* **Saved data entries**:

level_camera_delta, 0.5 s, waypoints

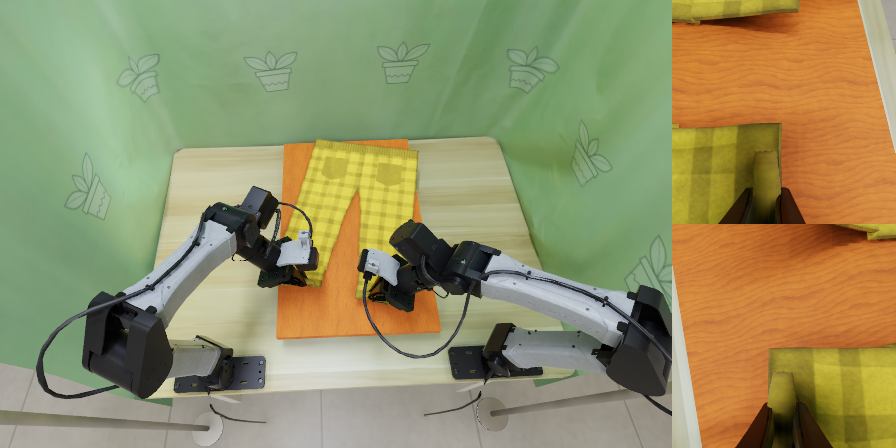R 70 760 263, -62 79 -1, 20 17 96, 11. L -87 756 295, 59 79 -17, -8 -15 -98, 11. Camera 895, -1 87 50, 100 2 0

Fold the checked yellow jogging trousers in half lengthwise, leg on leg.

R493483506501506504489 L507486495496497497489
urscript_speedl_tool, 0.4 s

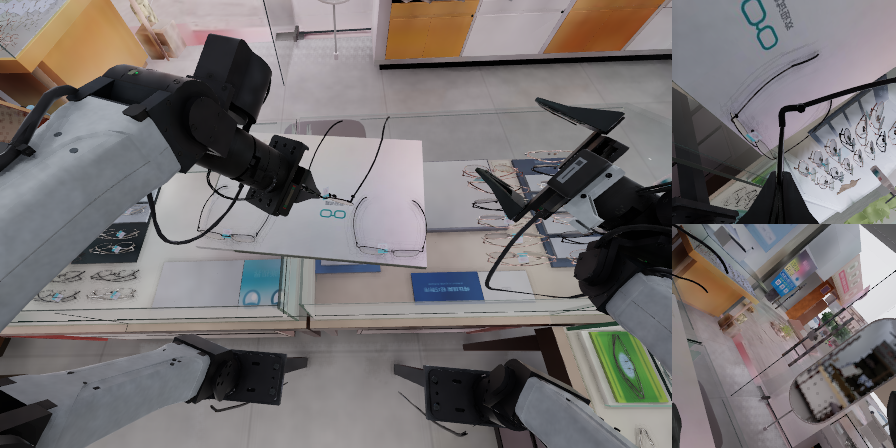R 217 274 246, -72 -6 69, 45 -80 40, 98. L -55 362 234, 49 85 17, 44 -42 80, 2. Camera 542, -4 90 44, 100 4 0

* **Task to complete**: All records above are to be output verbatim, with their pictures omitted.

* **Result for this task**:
level_camera_delta, 0.5 s, waypoints

R 70 760 263, -62 79 -1, 20 17 96, 11. L -87 756 295, 59 79 -17, -8 -15 -98, 11. Camera 895, -1 87 50, 100 2 0

Fold the checked yellow jogging trousers in half lengthwise, leg on leg.

R493483506501506504489 L507486495496497497489
urscript_speedl_tool, 0.4 s

R 217 274 246, -72 -6 69, 45 -80 40, 98. L -55 362 234, 49 85 17, 44 -42 80, 2. Camera 542, -4 90 44, 100 4 0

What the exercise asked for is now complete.